Метрдотель, заметив мое намерение, обрадовался и с подъемом
залепетал:
— Софья Адамовна, в любое другое время рады будем вас
видеть, вы же знаете, Софья Адамовна, как мы к вам относимся, со всей душой, со
всей душой, но в этот раз, Софья Адамовна…
И вот тут-то вошел он, мой объект! Во всем своем блеске и с
ошеломительным букетом: белые розы в потрясающем количестве.

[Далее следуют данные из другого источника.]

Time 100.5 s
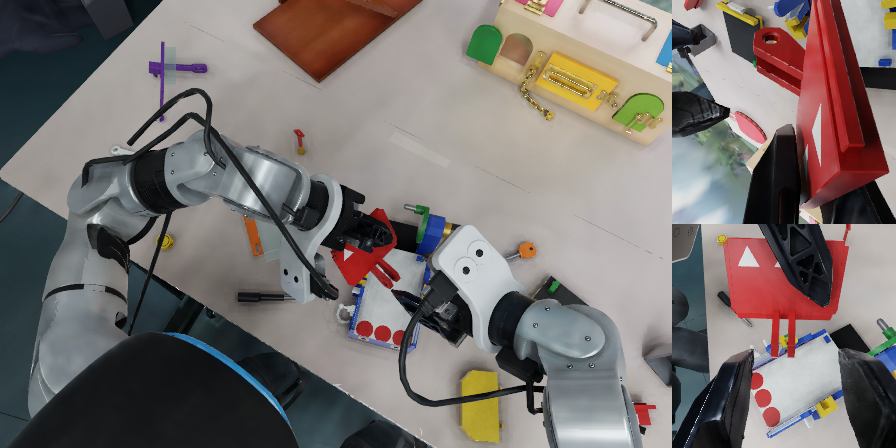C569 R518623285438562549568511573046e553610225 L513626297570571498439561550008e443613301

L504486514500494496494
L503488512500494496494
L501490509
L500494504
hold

А я в растрепанном виде — в каком виде можно быть после
драки с будущей женой бывшего мужа?
Сразу захотелось исчезнуть. Незаметно.
Я заволновалась: “Как тут выйдешь? Он же меня увидит. Просто
стыд, на кого я похожа.”
В действительности на кого я похожа мне страшно хотелось
знать, но до зеркала было далеко, и снова объект на этом пути — все время он
становится между мной и зеркалом.
— Софья Адамовна, умоляю вас, — продолжал занудствовать
метрдотель.
Я поспешила его успокоить:
— Хорошо-хорошо, только сразу не гоните меня. Немного здесь
посижу, остыну, в порядок себя приведу и уйду.